Tyco International survived false accounting fraud accusations that nearly sank its high-flying stock last year. After a decade of diversification, can it now withstand an economic slowdown?

In nearly a decade as CEO, Dennis Kozlowski has built Tyco International from a $3 billion company focusing on fire prevention and flow control systems into a hulking, highly acquisitive, $29 billion conglomerate that sells everything from home security systems to health care products to electronic components. Tyco's success in such disparate businesses, as well as Kozlowski's reluctance to compete in industries where he can't be a No. 1 or No. 2 player, has invited comparisons with General Electric Co. and its legendary CEO, Jack Welch.

Kozlowski is no wanna-be, but his methods are similar to Welch's. Take Tyco's announcement last month that it plans to buy commercial financing concern CIT Group for approximately $9 billion in cash and stock, a move which would give Tyco a financing arm similar to General Electric Capital Corp. Although the deal would take Tyco away from its traditional lines of business, Kozlowski says it should not be viewed as a precedent for further expansion beyond the company's historical turf, but rather as a way to support those businesses by financing customer purchases.

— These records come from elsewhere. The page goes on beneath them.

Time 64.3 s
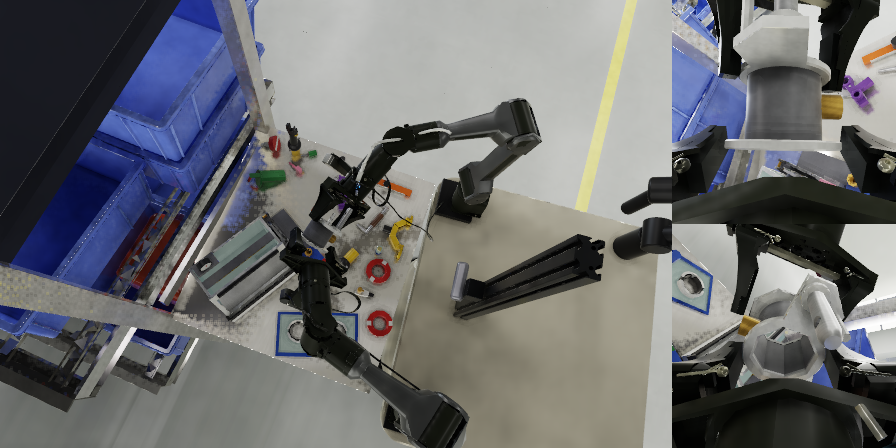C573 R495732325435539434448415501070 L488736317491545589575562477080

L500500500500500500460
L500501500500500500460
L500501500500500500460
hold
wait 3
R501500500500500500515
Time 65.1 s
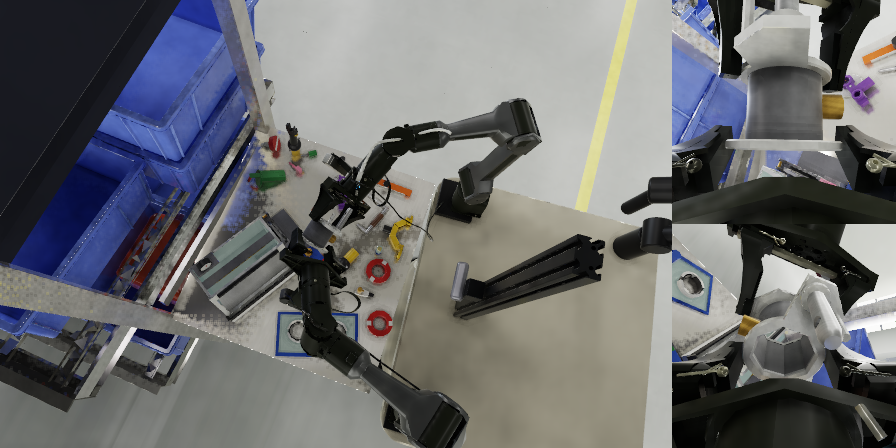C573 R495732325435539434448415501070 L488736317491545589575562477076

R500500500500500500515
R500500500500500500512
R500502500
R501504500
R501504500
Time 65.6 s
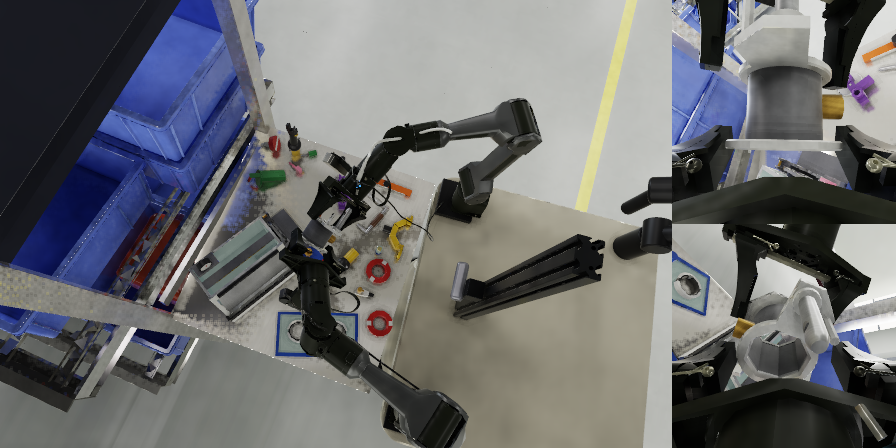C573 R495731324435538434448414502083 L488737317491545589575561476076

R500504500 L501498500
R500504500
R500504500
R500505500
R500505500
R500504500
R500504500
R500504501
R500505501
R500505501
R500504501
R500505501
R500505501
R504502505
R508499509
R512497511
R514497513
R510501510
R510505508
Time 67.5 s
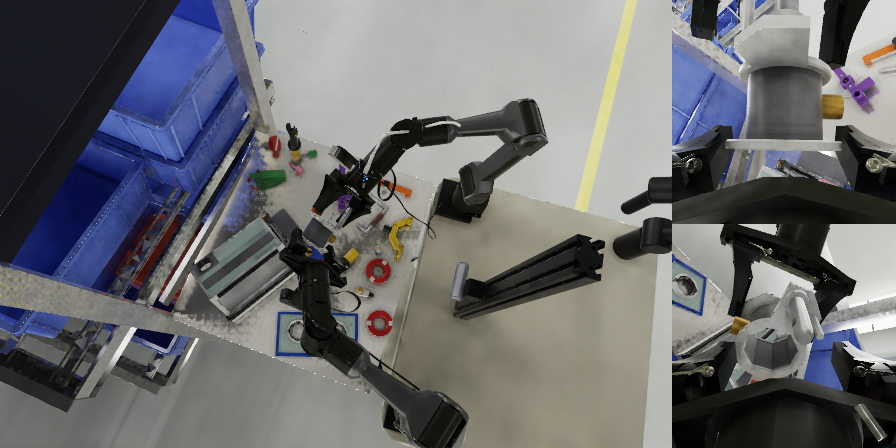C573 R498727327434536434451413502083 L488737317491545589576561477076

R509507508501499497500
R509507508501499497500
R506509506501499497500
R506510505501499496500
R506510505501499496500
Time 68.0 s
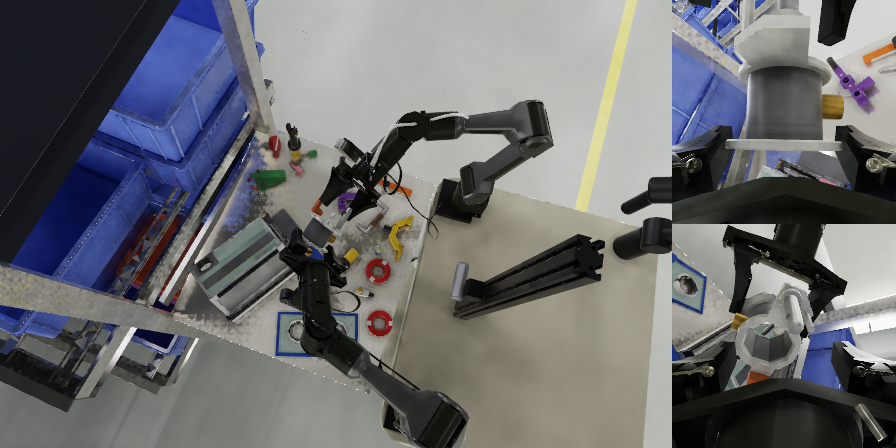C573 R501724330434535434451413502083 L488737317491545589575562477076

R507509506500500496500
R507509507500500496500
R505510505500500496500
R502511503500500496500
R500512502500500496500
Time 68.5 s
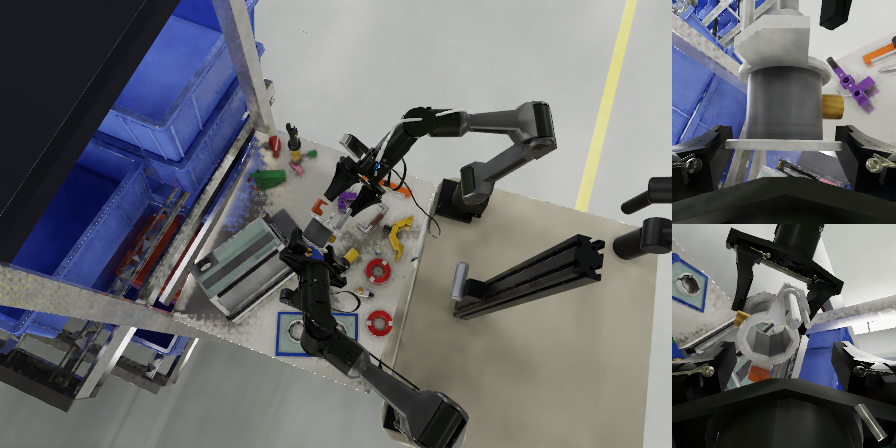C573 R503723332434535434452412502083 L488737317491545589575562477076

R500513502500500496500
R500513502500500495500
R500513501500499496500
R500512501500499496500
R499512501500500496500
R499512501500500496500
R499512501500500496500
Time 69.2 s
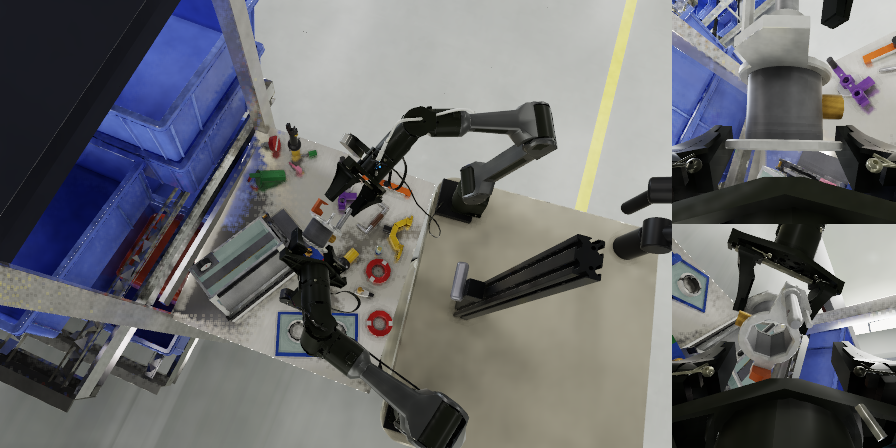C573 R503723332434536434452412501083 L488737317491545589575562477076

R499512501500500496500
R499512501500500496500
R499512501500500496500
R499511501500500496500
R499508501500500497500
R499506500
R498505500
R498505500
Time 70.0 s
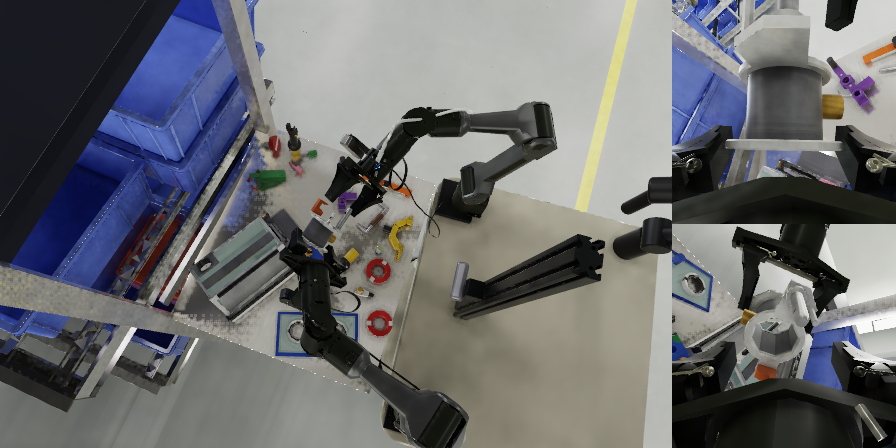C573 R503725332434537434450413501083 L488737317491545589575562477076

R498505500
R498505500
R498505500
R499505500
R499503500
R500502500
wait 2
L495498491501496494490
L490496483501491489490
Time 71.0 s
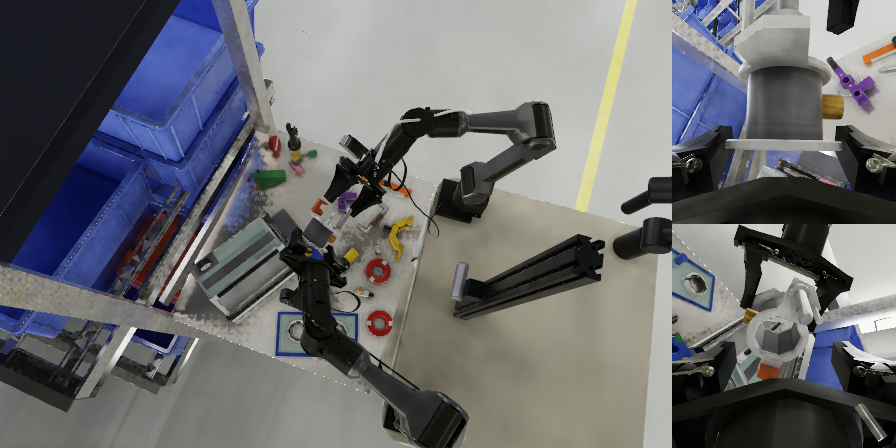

By the numbers Kozlowski is doing even better than Welch: Tyco is growing faster than GE. The company earned $1 billion in the quarter ended December 31, an increase of 24 percent over the same period in 1999, while GE's earnings grew by 16 percent. Analysts expect Tyco to continue to outpace GE in that department.

But the market doesn't seem to be paying attention. GE shares trade for about 32 times trailing 12-month earnings, while Tyco's carry a multiple of 16. Investors may still be hungover from the targeting of Tyco in October 1999 by short-seller David Tice, who accused the company of cooking its books. Regulators cleared Tyco, but not before its stock went reeling. Trading at more than $50 when Tice made his accusations, it declined by nearly 50 percent over the next two months. It was recently trading in the mid-50s before concerns about the CIT acquisition knocked about 10 points off the price.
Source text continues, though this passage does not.